洛书鲤眼睛一闭一睁,像是想通了什么,她的指尖的光骤然柔了下来。
她忽然想到他今日出现时、在神力面前的弱态。
如果这是突破口的话……
金光运转,带着分耐人寻味,轻飘飘地开出一朵六瓣的迎春花。
缥缈的温柔乡,迷失方向的到底是谁!
男人如雕像般愣在原地,就这一瞬间,亮而刺目的刀已然抵住了他的脖子,触感冰凉让他回了神。
“哦?有意思。这一手孤倒是属实没想到。”
“少废话!快让开!我要让那头狼放了我师姐!!”
“可以,当然可以!不过孤有条件……”
“我说你这人是不是脑子有问题?现在脖子在刀口下的是你!你有什么资格谈条件?”洛书鲤压紧了手中的刀,试图用气势威胁住他。尽管……
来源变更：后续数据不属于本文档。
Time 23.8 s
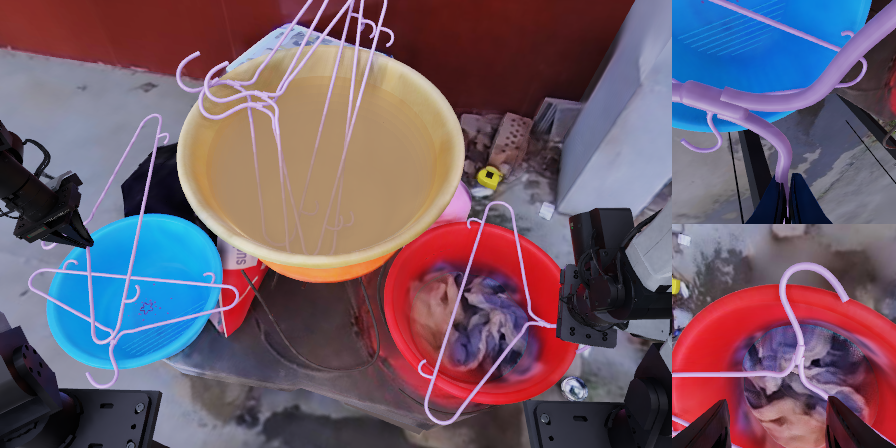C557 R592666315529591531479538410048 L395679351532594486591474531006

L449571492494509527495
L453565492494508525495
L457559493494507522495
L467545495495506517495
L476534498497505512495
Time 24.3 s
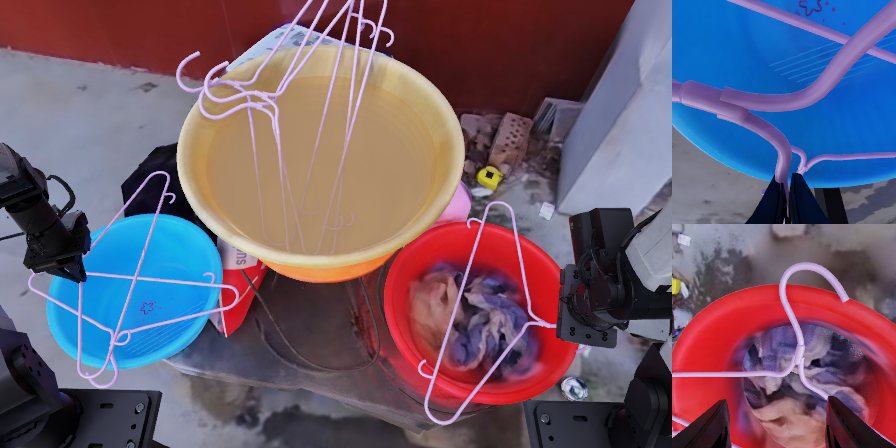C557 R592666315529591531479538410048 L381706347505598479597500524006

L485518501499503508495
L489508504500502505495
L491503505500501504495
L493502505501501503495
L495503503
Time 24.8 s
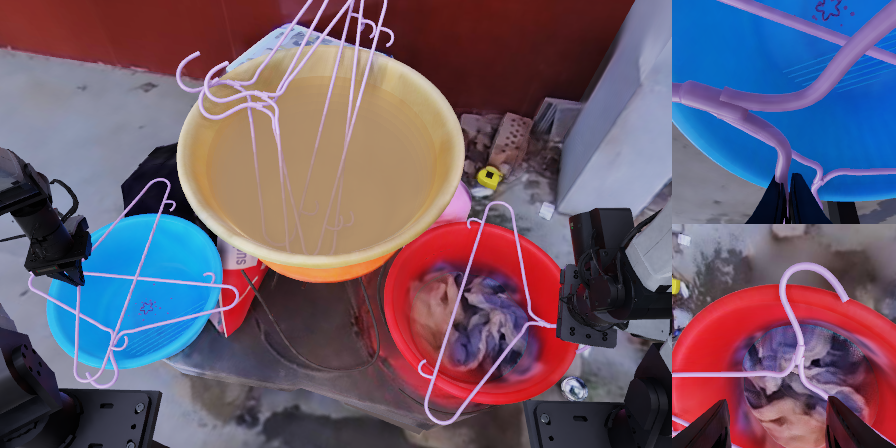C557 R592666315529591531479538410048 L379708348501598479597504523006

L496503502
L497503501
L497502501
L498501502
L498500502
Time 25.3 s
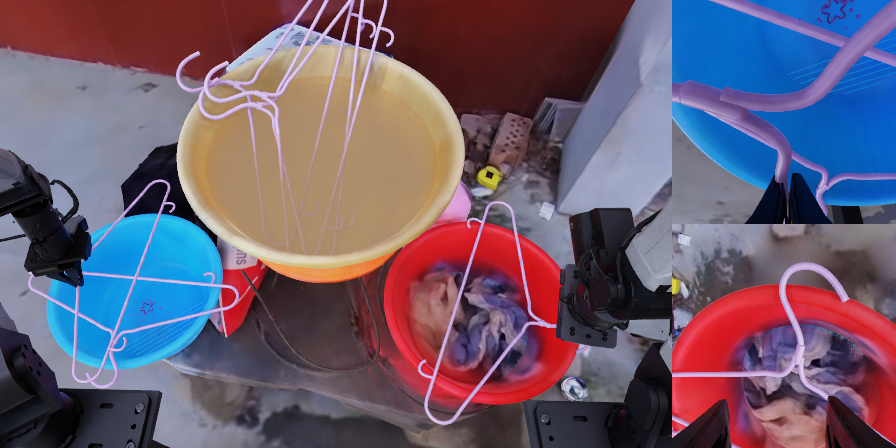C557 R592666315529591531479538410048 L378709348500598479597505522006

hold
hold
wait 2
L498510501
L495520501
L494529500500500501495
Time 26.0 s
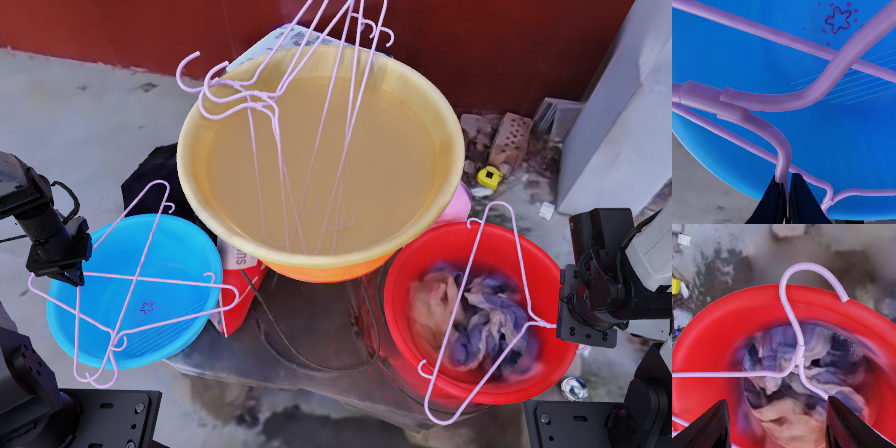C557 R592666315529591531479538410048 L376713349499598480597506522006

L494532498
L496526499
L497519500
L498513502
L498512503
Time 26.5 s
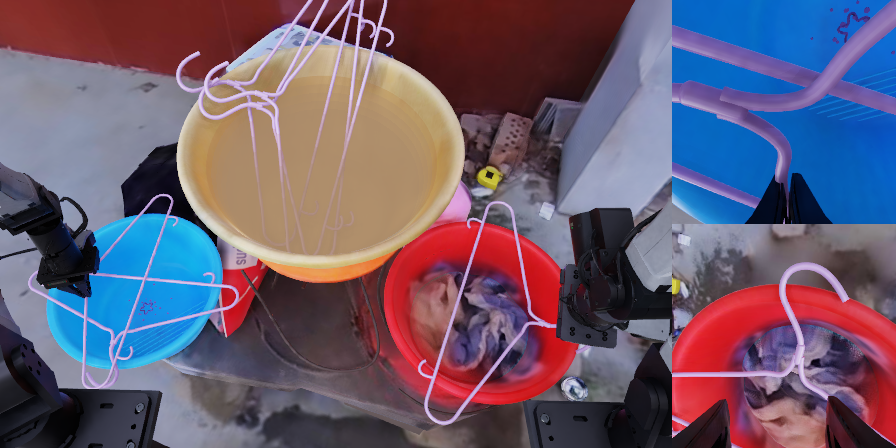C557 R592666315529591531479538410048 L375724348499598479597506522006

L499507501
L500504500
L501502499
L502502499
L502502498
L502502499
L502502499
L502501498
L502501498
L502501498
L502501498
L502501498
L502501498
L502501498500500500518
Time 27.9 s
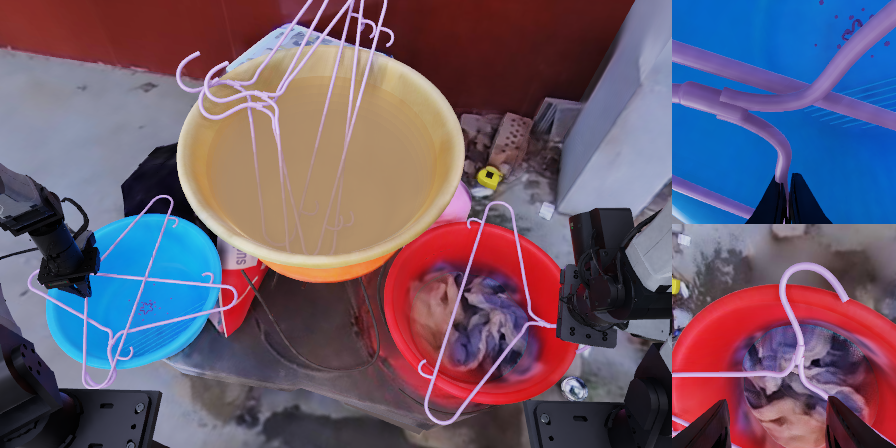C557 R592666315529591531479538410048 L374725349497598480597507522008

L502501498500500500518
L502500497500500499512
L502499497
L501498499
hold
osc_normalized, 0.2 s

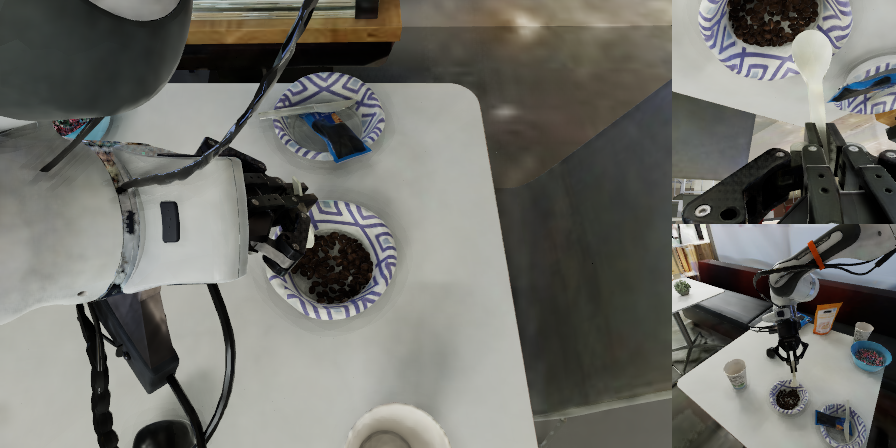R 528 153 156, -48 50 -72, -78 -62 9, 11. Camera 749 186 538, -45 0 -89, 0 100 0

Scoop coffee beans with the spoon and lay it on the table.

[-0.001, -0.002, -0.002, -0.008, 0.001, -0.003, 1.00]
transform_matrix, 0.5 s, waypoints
“资格么……”男人凉凉地哼笑,反手,轻轻松松地将刀扣在洛书鲤的喉咙边,“一条你的命,一条她的命,谈吗?”
冰凉又触及洛书鲤的脖子,她不甘心,嘴硬道:“真是好笑,你有一手遮天的实力,有事不自己去做,反而威胁一个小孩帮忙,你都不觉得丢人吗?”
“丢人?孤最瞧不起人类。”他眼神幽深。
“说这么多,你不让去找她,到底是想让我干什么?”洛书鲤话音刚落,口中蓦地被男人塞进一粒药丸。
刀声落。
她跪在地上捶着胸口,脸色如纸:“你喂我吃了什么?”
“你乖乖听话死不了。”男人挑起她的下巴,“但是如你所见,老狼这把刀到底是不趁手,很明显不能达成孤的目的……”
“你要让我为你做事?”
“你觉得你现在够格?”
洛书鲤眼睛忽闪,竭力抑制住恼怒。
男人将她的情绪尽收眼底,淡然道:“六年内你师姐不会有任何危险,你可以放心修炼。至于你最后能否证明你的价值,那就关系着你的命和她的命了。你当明白,孤不需要没价值的东西。”
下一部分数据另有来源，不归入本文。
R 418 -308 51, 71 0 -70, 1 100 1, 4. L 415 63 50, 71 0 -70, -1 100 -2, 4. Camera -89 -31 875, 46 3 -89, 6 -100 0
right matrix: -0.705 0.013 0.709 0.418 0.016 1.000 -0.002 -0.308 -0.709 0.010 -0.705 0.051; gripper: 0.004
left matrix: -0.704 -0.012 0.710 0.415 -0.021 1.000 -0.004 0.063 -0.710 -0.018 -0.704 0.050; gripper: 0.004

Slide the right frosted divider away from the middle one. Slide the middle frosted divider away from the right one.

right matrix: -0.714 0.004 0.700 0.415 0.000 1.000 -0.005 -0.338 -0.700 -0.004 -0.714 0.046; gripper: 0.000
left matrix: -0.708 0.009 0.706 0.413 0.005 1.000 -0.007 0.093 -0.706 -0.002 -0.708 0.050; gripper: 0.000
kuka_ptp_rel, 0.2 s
“你的目的不可能只让我变强这么简单。总得说说然后呢?你想让我去做什么?”洛书鲤看着他。
指尖是小孩子特有的软乎乎肉感,男人松开手,与她面对面。哪怕是矮着身,那高大的身影仍然高她几尺,带着强烈的压迫感。
“不急。今日起,孤亲自来帮你正确运用神力。”
“……”
“你可知你是神力的寄托者?”
“什么意思?”
“你是一个特殊的人类,有神力傍身,所谓,天赐的奇才?”他尾声轻扬,“只要你想,修成神都没有任何问题!”
“神力就是我金色的木之力?”
“木之力?你倒是高看它。”男人掩住了眉眼间的不屑,若有所思的开口道,“你们流华的金木水火土,神力兼容,完全可以通修。”
“你怎么知道我是流华山的…”
“你觉得呢,木之力?”男人轻嗤。
洛书鲤感到脸上有点没面,又说:“看不出来,阁下对这个江湖门派还有几分了解?你到底是什么人,不,你应当不是人。”
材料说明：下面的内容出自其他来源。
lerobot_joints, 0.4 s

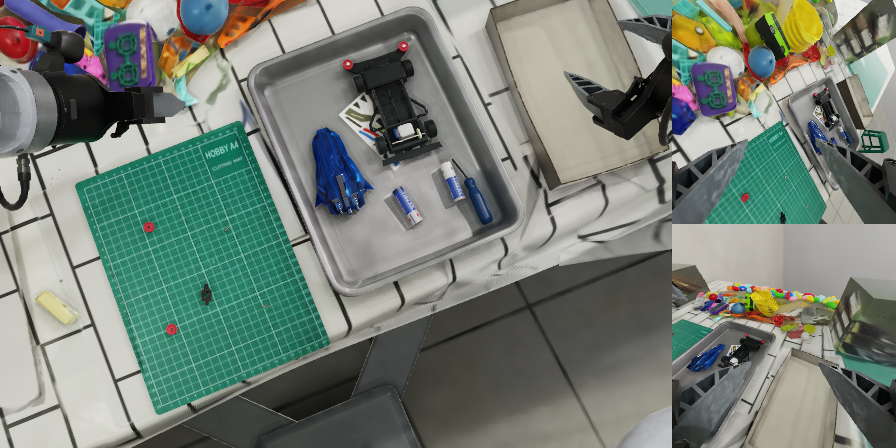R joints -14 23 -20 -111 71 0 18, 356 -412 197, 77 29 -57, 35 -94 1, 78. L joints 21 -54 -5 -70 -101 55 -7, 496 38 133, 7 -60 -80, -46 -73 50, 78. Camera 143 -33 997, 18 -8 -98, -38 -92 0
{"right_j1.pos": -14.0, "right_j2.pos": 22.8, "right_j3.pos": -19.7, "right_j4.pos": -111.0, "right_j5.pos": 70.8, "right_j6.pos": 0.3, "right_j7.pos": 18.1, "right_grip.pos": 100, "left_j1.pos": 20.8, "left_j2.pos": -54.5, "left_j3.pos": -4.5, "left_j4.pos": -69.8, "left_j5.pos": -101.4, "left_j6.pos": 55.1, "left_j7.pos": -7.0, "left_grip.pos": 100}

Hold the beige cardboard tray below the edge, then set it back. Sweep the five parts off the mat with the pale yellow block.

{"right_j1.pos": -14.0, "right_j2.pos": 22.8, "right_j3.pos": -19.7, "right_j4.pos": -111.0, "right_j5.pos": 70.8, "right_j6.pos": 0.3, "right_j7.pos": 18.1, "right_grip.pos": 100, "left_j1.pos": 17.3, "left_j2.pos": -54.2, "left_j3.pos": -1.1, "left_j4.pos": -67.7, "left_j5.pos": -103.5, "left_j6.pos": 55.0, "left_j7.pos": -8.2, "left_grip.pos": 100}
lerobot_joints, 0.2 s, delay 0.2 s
毕竟他张口闭口就是人类怎么怎么样,而且还有‘孤’的自称,除了皇亲国戚哪还有人会这般傲慢?不过眼前人很明显不可能和皇室有关。
狼妖对他敬畏如神明,要是他真是人,老狼那心高气傲的家伙怎么可能认人类为主?
而且紫色的眼睛……
洛书鲤暗暗地望向那潭深渊般的瞳仁,混着一句讥嘲“你倒也并非愚不可及”她恍然悟道:“难道你想让我助你称霸武林?”
两个人同时开口,洛书鲤眼带震惊,而男人的身影深深遮住了她,面色不变。
洛书鲤:“……真的啊?”
男人:“孤收回刚才那句话。你不是愚不可及,是愚出天际,嗯,无人可及。”
可能是因为这个小插曲,气氛终于没有那么死了。
洛书鲤渐渐地大起了胆子。
虽然知道他是一个危险的家伙,还撺掇狼妖抓走了江浼浼…可恶!反正都是仇人了,所以她终于还是破罐子破摔地问出心里最想问的问题:“阁下叫什么名字?”
紫潭微漾,男人眼里拢着岁月的沉淀出的情绪,一瞬间像是想到浮世中的千万事,又是一瞬间化成了平静,近乎死水。
半晌,他薄唇轻启:“……辞深。”
“什么此生,此生什么?此生不忘?你莫不是诓我的吧!”
“……”
洛书鲤佯作些怒,揉了揉有些发酸的小腿,捡起弯刀就与他拉开了距离。
真好听,
原来他叫辞深…
“不对不对!那还有个人呢!可别让狼给吃了!”
“……”
洛书鲤突然咋咋呼呼的想起什么,没错,正是那个给师姐疗伤的少年,他还躺在那儿,应该还没被狼吃掉。
不过这也正好,这很自然的挡住了她眼底的波光……
辞深不知道。
辞深闪身入了夜色。
走了吗?
洛书鲤蹲在少年身边,目光不经意的往那儿,那个空无一人的平地,又瞥了一眼……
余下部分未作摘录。